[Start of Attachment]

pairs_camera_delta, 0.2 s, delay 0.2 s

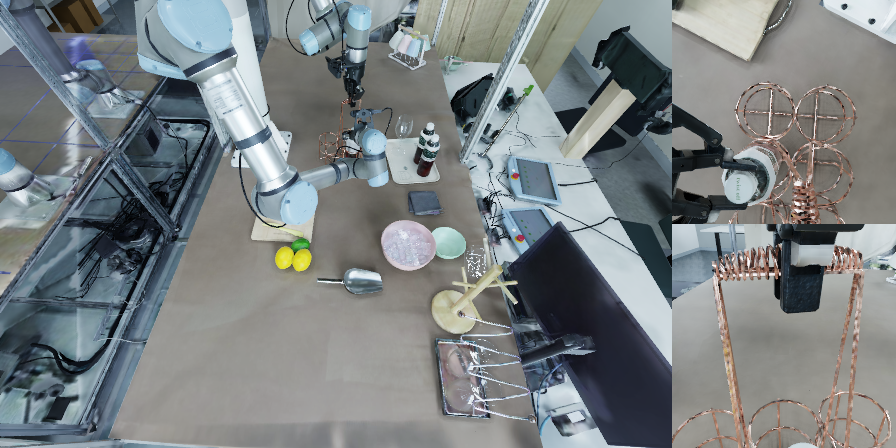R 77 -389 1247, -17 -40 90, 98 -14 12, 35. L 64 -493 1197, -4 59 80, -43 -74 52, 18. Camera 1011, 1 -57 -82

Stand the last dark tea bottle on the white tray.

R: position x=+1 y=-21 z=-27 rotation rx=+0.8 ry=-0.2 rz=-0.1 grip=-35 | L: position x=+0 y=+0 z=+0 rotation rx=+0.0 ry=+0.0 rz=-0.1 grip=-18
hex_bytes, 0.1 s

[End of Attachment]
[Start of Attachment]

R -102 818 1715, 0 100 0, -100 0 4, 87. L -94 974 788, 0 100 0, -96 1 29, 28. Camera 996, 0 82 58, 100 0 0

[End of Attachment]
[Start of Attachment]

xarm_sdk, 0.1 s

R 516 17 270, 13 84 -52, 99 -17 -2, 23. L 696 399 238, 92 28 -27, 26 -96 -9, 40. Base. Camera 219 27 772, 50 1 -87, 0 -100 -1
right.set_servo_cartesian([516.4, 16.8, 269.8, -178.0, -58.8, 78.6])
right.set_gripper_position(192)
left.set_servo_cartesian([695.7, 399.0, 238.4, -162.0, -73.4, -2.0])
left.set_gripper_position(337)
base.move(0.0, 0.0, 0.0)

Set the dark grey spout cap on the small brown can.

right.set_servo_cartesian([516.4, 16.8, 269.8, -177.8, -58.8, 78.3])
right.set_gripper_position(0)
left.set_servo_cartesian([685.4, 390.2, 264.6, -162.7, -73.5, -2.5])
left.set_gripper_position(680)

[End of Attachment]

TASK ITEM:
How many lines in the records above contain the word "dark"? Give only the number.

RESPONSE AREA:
2